The mismatch between policy intent and action is one of several areas planners need to address, says an economist.
PETALING JAYA: As Malaysia completes a year of battling Covid-19, economists are calling for improvements in policy planning and enforcement and also measures to boost the resilience of small- and medium-sized enterprises (SMEs) against crises.
Speaking to FMT, they noted the huge economic toll that the pandemic had taken on Malaysians and highlighted areas that policy planners could improve on before another health crisis hits.
Firdaos Rosli of Malaysian Rating Corporation Bhd said the pandemic had highlighted problems with policy implementation, adding that there was a mismatch between intent and action, especially in the way movement restrictions were enforced.
He said the government should have communicated its intentions more effectively to the people and he called for decisiveness in instances where changes in policy had to be made.
“All government sectors need to be cohesive in their policy planning, avoid uncertainty and promote business continuity in times of crisis,” Firdaos said, noting that uncertainty in policy direction would erode consumer and business sentiment and result in a costlier and longer economic recovery period.
Movement restrictions and the closure of non-essential businesses led to Malaysia’s gross domestic product contracting by 17.1% in the second quarter of 2020, the lowest since the Asian financial crisis in 1998.
Travel bans and the closure of national borders were huge blows to the country’s tourism sector, while the food and beverage industry as well as the services, transport, recreation and sport industries were also severely affected during the first MCO, with the economy bleeding RM2.4 billion a day.
In terms of retail sales, industry group Retail Group Malaysia said last week that the sector declined 16.3% last year, a record matched only by the Asian financial crisis when retail sales contracted by 20% in 1998.
“I think the biggest lesson that we can learn from the first MCO is how fragile our SMEs are and how far behind they are in terms of digitalisation,” said Adli Amirullah, an economist with the Institute for Democracy and Economic Affairs (IDEAS).
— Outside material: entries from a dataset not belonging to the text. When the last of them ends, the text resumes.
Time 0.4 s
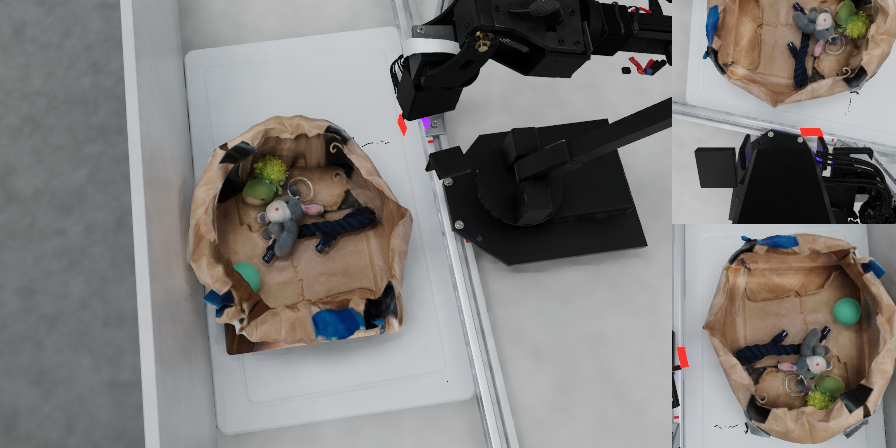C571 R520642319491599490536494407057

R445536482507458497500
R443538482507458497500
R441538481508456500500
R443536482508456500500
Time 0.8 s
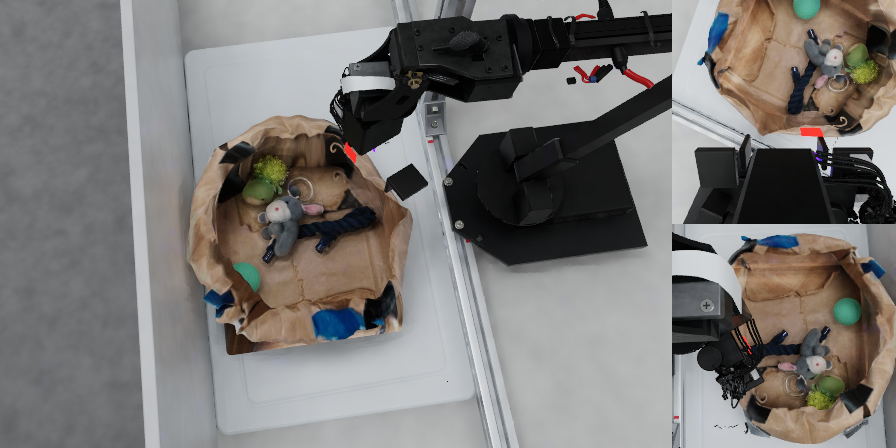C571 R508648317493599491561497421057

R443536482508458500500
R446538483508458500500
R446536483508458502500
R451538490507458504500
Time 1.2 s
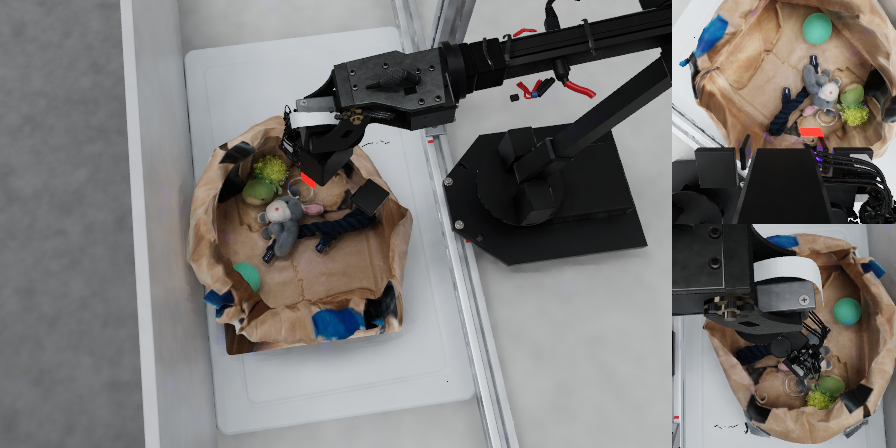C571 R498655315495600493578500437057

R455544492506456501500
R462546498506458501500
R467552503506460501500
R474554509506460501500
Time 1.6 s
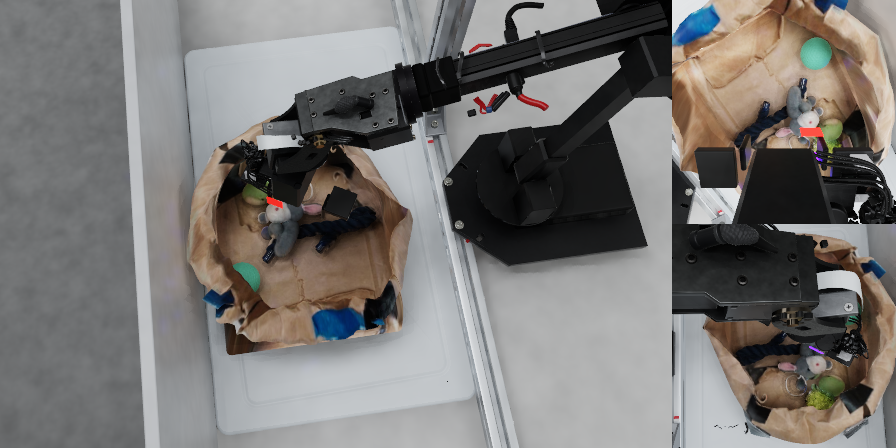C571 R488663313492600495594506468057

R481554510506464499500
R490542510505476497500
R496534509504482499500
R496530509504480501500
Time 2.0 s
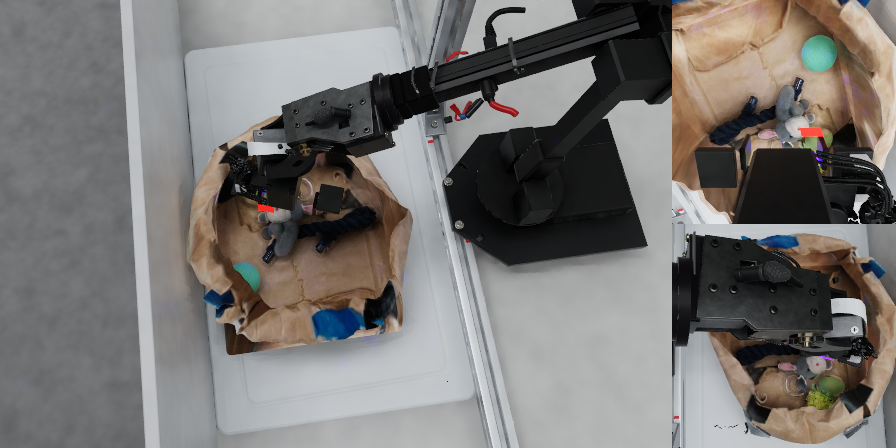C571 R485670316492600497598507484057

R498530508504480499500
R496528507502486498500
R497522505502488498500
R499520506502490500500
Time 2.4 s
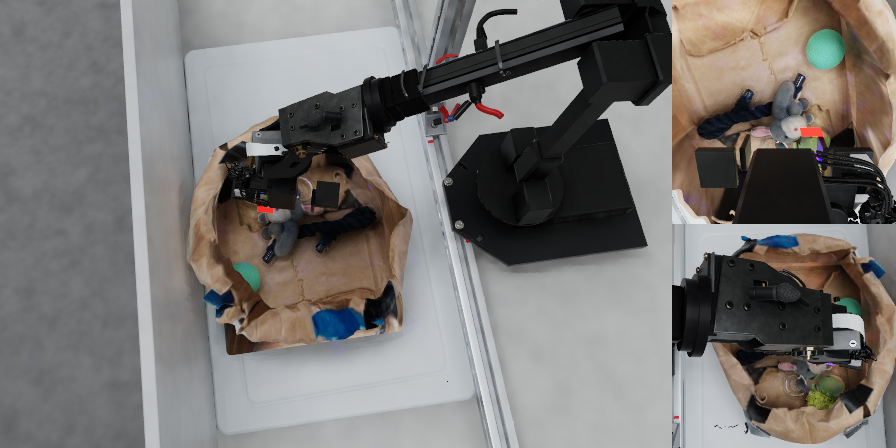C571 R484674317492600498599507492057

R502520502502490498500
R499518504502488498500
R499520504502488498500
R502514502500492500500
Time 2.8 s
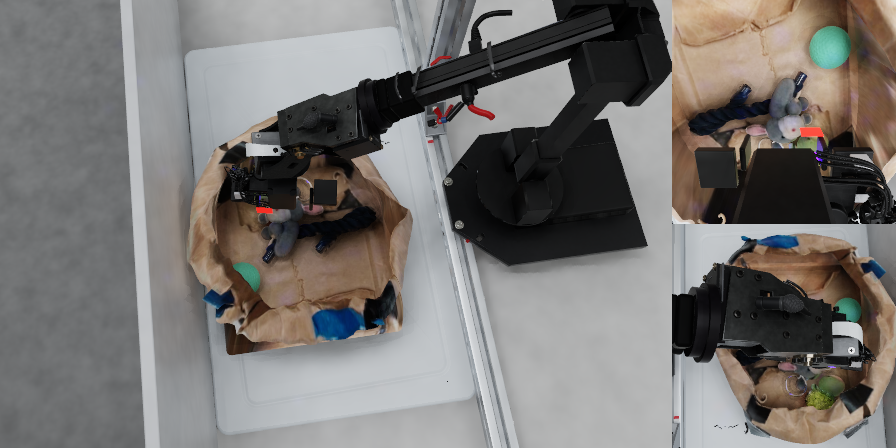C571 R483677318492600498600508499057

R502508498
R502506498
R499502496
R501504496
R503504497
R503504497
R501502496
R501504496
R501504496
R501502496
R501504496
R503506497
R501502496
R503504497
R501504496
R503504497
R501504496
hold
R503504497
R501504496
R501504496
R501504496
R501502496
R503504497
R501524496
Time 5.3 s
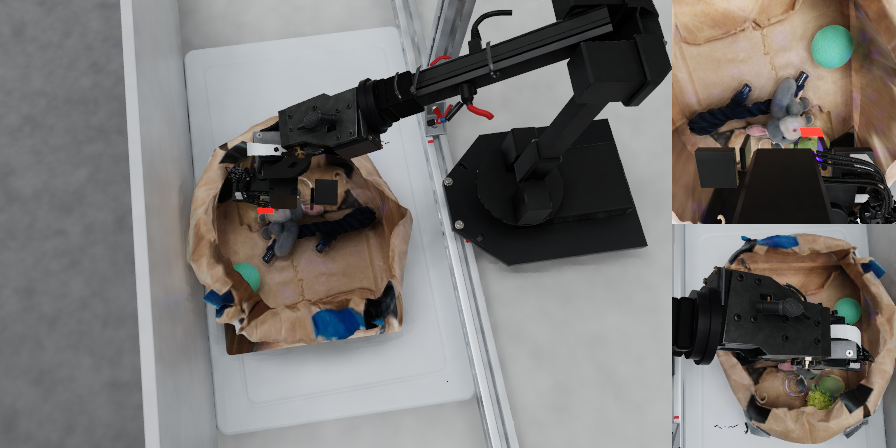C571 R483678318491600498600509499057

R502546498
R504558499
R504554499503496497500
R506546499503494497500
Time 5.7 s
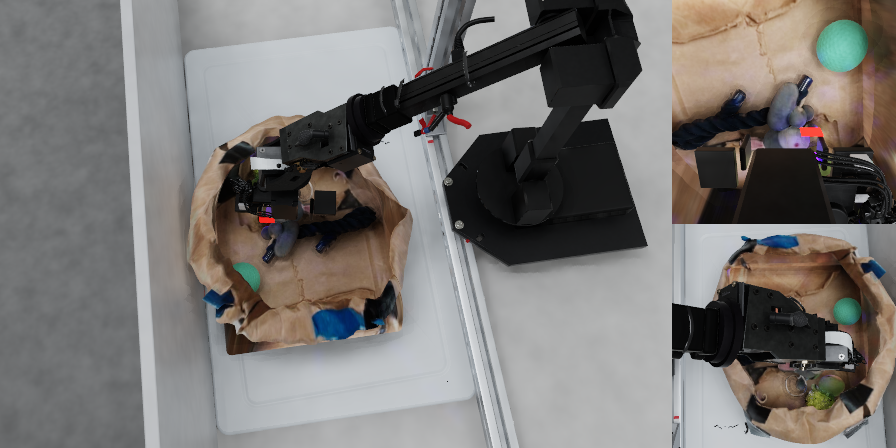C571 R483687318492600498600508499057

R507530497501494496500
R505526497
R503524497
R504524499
“A crisis will definitely hurt every business. However, good businesses will have strong foundations to stand their ground throughout a crisis despite suffering losses for a few months.
“Unfortunately, there were some businesses that failed once the MCO started because they were too reliant on physical business activity and did not invest in digitalisation earlier.
“That is why one of the things we can learn is to make sure our SMEs are crisis-proof by investing in upskilling and capacity building,” he said.
There are nearly one million SMEs in Malaysia.
The SME Association of Malaysia last May found that 57% of the businesses it surveyed reported zero income during the first MCO and 40% said their revenues had dropped by at least half.
Only 19% of the 4,280 respondents from across the country said they would be able to resume operations as usual after the MCO.
Rajah Rasiah, an economics professor at the Asia-Europe Institute of Universiti Malaya, said while the government had done “reasonably well” in addressing the various economic dilemmas brought about by the first MCO, a more empathetic approach in addressing the financial concerns of those in the low-income group would have gone a long way in easing their burdens.
Many in the group work in industries in which the idea of working from home may not apply.
This could be one reason the unemployment rate among low-income urban households increased two-fold in the Klang Valley in September.
Rajah noted a Social Security Organisation statement saying nearly 90,000 job losses were reported as at Oct 22, which was a 278% increase from 2019.
“While much has already been done to help those in the B40 group, the authorities could have been kinder to them,” he said.
“Larger cash distributions for this group should have been undertaken, including ensuring that they did not fall below absolute poverty levels.
“The vulnerable, such as the poor, including migrants, should have been identified early on. The virus does not discriminate against people by citizenship.”